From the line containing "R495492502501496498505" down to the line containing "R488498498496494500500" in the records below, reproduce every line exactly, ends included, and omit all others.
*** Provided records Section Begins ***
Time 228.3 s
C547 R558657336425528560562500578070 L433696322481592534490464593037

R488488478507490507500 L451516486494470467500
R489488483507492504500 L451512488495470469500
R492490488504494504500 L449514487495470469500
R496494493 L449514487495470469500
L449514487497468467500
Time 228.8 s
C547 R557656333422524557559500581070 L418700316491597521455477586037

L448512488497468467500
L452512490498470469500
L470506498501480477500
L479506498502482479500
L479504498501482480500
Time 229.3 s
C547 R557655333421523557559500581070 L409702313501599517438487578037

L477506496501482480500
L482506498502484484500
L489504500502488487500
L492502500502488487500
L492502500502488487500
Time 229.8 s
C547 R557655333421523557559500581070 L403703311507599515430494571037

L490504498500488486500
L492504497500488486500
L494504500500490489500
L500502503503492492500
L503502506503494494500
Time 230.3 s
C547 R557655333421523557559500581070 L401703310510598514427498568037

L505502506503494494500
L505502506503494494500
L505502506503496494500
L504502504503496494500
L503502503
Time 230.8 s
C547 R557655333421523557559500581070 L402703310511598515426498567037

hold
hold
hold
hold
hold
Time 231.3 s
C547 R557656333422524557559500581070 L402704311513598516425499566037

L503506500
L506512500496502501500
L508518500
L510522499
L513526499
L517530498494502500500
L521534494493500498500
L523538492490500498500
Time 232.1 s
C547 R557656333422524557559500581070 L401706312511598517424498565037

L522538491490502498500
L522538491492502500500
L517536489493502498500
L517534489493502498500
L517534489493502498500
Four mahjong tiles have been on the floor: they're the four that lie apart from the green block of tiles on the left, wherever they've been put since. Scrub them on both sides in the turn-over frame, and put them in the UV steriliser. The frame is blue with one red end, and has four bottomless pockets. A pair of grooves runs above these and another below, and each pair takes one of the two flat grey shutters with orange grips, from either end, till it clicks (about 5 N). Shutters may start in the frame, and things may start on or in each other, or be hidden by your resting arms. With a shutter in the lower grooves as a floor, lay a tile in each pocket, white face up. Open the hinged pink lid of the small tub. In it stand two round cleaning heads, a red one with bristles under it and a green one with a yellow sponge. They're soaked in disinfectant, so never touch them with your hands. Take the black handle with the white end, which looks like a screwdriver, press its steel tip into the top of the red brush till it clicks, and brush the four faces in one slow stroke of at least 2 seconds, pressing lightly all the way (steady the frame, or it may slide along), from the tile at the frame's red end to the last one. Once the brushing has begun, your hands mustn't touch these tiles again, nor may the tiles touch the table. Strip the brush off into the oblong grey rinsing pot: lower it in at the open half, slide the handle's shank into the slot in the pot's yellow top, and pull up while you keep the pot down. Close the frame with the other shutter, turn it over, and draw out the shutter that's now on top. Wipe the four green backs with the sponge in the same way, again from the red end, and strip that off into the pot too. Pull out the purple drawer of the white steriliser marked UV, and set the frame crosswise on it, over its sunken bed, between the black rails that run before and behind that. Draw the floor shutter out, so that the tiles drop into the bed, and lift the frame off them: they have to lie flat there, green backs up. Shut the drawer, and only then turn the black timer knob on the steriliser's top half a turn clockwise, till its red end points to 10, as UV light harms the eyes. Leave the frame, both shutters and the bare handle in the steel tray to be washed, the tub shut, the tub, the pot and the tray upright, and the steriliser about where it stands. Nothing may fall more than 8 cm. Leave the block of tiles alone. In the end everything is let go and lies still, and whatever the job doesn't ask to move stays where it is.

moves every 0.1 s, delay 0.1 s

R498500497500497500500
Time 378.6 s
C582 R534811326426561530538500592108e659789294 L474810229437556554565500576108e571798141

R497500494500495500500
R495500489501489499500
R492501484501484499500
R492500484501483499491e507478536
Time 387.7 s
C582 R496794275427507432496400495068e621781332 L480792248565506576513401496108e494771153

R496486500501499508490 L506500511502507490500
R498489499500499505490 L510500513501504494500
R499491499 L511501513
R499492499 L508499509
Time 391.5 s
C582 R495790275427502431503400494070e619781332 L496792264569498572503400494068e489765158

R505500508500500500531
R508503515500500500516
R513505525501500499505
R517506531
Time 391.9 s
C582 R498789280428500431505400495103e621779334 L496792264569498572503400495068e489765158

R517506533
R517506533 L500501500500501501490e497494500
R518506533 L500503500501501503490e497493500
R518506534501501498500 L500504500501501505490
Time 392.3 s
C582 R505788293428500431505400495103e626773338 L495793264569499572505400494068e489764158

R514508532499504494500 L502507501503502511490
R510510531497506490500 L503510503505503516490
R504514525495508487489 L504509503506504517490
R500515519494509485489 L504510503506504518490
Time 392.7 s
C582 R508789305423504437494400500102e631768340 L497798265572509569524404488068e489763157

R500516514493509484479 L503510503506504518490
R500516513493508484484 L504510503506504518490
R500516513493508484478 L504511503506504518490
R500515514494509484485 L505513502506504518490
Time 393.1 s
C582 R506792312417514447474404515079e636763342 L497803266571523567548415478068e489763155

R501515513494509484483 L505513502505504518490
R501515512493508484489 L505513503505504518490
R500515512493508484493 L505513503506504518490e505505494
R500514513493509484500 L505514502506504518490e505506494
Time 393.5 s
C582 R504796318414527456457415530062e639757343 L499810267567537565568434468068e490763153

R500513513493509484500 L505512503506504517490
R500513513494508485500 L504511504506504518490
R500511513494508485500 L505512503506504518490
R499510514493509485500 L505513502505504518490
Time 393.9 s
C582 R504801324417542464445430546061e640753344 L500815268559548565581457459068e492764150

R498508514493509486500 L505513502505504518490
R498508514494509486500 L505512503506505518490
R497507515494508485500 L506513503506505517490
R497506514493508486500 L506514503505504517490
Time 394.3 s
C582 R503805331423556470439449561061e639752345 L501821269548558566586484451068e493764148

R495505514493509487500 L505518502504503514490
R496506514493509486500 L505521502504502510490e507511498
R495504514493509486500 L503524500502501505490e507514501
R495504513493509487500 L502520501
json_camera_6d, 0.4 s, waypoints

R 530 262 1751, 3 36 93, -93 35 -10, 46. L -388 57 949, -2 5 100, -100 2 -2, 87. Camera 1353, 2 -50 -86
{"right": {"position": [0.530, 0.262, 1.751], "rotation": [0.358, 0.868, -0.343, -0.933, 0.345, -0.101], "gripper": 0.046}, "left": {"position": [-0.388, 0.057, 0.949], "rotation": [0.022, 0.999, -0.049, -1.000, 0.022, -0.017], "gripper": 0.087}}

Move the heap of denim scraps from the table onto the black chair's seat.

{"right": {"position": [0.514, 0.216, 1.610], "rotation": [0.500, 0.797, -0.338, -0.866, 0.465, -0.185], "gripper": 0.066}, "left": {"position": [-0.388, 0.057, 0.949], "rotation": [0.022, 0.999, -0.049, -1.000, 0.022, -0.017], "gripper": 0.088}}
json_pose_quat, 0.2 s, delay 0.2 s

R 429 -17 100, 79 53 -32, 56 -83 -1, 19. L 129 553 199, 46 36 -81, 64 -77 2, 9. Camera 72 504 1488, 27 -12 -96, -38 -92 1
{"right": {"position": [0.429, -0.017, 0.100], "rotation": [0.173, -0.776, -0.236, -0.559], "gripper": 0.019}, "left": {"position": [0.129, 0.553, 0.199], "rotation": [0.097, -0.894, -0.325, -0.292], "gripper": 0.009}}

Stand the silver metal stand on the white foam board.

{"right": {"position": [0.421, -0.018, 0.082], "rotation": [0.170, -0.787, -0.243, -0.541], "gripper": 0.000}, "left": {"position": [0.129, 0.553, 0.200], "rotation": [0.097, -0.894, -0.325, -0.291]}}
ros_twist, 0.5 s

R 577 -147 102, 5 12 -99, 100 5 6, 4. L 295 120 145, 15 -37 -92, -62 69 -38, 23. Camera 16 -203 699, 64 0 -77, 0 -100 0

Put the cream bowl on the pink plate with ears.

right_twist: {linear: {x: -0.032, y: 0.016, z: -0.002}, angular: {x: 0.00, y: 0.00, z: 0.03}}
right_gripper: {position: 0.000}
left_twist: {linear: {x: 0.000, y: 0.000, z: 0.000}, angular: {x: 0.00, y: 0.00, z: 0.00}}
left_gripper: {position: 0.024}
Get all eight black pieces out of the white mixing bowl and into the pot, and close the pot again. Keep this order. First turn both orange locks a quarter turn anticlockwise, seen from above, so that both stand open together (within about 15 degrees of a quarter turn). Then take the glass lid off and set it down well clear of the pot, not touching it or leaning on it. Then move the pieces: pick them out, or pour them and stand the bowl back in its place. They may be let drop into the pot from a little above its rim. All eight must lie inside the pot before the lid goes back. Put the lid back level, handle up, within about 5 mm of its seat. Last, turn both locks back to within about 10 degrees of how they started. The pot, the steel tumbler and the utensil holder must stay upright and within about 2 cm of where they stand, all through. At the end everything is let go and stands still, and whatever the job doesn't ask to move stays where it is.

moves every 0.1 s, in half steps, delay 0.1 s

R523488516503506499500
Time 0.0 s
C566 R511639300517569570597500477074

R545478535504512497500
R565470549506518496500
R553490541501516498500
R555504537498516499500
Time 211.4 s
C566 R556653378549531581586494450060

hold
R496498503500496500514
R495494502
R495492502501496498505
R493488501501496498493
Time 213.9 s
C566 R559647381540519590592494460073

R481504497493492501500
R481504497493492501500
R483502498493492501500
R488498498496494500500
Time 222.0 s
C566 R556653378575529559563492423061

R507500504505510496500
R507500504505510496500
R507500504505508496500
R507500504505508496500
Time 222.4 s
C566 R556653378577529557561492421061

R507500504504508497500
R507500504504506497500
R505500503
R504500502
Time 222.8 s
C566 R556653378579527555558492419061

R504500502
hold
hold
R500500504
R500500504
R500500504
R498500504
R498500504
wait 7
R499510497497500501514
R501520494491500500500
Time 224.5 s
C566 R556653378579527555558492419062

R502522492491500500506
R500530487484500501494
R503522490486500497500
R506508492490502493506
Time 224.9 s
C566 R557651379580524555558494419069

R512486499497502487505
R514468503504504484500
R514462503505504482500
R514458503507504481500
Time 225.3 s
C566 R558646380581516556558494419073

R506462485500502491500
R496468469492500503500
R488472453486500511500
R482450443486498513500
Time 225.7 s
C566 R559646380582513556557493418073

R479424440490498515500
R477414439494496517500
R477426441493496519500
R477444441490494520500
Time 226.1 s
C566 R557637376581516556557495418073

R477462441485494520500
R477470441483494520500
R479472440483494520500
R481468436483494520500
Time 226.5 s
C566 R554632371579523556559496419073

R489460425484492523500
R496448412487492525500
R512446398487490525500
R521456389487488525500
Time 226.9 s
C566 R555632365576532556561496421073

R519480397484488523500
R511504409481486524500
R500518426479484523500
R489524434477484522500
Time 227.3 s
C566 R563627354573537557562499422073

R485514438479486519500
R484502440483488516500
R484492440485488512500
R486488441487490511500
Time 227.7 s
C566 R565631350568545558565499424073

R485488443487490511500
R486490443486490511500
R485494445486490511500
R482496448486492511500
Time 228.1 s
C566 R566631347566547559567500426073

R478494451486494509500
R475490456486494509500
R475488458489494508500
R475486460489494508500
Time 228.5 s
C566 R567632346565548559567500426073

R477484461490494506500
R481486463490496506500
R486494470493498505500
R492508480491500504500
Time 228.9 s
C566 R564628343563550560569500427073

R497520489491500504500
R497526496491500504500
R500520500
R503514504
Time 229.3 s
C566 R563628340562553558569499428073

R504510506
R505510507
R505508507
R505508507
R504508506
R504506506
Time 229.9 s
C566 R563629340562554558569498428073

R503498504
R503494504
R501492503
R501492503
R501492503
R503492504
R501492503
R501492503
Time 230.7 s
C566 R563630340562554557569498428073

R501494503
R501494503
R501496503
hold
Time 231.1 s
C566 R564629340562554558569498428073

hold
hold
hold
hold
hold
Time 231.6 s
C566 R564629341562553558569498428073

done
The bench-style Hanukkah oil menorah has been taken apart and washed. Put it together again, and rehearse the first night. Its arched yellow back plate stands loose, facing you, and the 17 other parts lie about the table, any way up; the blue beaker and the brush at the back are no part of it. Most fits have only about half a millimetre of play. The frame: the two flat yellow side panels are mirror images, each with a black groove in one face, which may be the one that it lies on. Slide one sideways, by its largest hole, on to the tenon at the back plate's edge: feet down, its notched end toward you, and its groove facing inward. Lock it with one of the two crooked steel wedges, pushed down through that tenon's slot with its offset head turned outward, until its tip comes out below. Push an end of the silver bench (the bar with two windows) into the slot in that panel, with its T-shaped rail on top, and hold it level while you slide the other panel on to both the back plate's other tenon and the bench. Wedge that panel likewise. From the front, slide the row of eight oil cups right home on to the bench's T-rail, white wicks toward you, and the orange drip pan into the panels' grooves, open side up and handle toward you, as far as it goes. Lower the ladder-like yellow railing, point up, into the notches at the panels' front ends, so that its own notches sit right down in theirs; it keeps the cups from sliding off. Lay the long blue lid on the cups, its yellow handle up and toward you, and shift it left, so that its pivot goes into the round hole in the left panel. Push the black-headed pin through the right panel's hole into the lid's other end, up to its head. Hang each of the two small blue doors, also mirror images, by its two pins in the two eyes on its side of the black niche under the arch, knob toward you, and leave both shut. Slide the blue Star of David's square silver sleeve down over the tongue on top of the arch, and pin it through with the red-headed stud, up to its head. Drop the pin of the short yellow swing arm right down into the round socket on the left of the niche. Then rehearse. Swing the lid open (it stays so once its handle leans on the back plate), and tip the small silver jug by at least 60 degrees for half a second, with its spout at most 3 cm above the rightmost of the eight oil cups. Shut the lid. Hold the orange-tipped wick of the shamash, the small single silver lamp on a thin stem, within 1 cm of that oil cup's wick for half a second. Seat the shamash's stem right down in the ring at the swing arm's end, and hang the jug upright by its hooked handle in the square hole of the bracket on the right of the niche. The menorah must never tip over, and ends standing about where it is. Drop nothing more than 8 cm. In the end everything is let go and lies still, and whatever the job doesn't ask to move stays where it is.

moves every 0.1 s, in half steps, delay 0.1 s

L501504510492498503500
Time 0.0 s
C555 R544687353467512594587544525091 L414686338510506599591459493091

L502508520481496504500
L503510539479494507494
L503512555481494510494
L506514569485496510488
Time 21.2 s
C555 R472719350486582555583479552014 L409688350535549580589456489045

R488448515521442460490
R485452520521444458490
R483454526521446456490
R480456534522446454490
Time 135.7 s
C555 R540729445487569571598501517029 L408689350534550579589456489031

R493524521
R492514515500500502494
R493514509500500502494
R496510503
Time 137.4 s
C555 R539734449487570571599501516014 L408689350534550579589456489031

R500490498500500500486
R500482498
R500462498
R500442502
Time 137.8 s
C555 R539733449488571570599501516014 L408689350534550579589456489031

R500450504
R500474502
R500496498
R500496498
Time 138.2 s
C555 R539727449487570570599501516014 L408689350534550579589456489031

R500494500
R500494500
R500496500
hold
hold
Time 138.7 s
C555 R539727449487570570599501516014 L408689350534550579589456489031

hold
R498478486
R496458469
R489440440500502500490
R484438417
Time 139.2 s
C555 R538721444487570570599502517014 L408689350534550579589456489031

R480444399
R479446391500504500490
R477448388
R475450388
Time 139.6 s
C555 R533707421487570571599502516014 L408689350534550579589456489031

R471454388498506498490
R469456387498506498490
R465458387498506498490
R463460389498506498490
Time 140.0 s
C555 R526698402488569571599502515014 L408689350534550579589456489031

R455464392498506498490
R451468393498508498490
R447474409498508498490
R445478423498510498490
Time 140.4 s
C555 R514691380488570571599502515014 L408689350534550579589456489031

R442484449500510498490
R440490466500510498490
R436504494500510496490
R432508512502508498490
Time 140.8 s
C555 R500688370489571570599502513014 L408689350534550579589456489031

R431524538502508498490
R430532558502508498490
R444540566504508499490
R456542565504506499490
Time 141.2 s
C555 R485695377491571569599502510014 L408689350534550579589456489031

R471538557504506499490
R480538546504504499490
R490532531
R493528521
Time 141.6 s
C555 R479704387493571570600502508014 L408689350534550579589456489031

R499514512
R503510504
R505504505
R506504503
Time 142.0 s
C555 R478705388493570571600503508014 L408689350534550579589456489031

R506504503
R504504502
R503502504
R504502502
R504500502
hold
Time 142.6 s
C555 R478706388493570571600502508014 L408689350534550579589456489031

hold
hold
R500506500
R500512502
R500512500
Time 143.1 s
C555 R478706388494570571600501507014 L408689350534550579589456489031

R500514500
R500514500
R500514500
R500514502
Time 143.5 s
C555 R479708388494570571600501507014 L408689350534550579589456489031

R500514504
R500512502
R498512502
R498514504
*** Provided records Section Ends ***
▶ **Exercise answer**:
R495492502501496498505
R493488501501496498493
Time 213.9 s
C566 R559647381540519590592494460073

R481504497493492501500
R481504497493492501500
R483502498493492501500
R488498498496494500500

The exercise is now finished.